D3D10 Deferred Shading: AA possible?

Jawed

Legend
Over here:

http://www.beyond3d.com/forum/showpost.php?p=830639&postcount=16

b3d58.jpg


the subject of MSAA with deferred shading has come up.

So, how would D3D10 allow MSAA to be implemented in a deferred shading engine :?:

How would it perform, is it likely to be viable any time soon :?:

Would MSAA in such games be a compelling reason to upgrade to Vista :?:

Or, is deferred shading destined to be nothing more than a medium-term fad, a bit like stencil shadowing :?:

Jawed
 
Maybe the main purpose of MSAA texture being available to PS is deferred shading..

but resolving the MRT MSAA texture objects is somewhat like SSAA and is inefficient I think. most samples in a pixel is the same, but has to be resolved individually.
 
Hehe. stencil shadows :) go tell that to saints row.

Anyway.

The last 3 algorithm ideas I've had, one of which was a 'AA filter' all ended up being doable on SM3 with one tiny exception somewhere. So personally I cannot wait for D3D10.

I would assume as well as getting access to the subsamples, you also get access to the number of samples (colour compression?). Maybe? Otherwise it'd just be supersampling right?

The 'aa filter' idea I mentioned wasn't actually multi-sampled. More like the 'differed AA' example currently floating in the coding forum. However not CPU reliant preprocessing geometry and also not effecting pixels adjacent to edge pixels.
 
I would assume as well as getting access to the subsamples, you also get access to the number of samples (colour compression?). Maybe? Otherwise it'd just be supersampling right?
It's only supersampling if you run a pixel shader for each sample. If the samples are stored in separate surfaces it's just a memory organization detail.
 
Ah, the penny has dropped (or I think it has).

In DX9 the application has no control over MSAA sample resolve. This means that a colour surface containing the deferred operands is "blindly" munged (blended) by the MSAA resolve, as though the operands are colours. The result is that these edge pixels contain meaningless operands that are some peculiar "average" of the triangles' operands.

In D3D10 the application can ask for the un-resolved Z samples and colours (operands). So in the final shading pass, as the final pixel colour is being written to the "screen", the code can detect a pixel containing multiple triangles from the un-resolved MSAA data. It can then loop over the triangles that make up the "edge-pixel", producing each triangle's final colour based upon the operands, and then perform a manual blend of the resulting colours (whether from 2, 3 ... triangles). When a pixel contains one triangle, the computation of the final colour is obviously 1/4 as intensive, and doesn't require the blend operation.

Hmm, so pretty simple. Is that right :?:

Jawed
 
sounds about right. You know - the other thing this would seem to bring within reach is the PS subsuming the ROPs.
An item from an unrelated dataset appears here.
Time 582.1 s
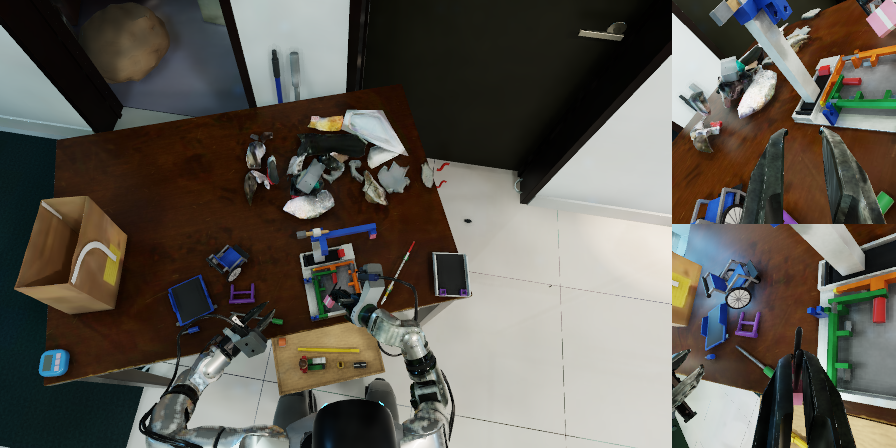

I would be surprised if you actually get info about which of a pixels samples are identical though - I suspect that the pixel shader will always see 1,2,4,8,16 samples per pixel, regardless of how well they were compressed. I don't think even the ATI products have PS branching granularity fine enough to make optimizations based on sample count a win (for a short MSAA resolve or - if the PS is doing double duty as an ROP - blend type op).
 
Yeah I think you're right, just a list of samples per pixel. Un-ordered, with no concept of which triangle each sample belongs to. I was thinking samples with the same Z would all logically belong to the same triangle. But that isn't the case.

It's only the ROPs that need to work with compression and unravel a pixel's samples. Logically the render target is uniformly read at the sample resolution.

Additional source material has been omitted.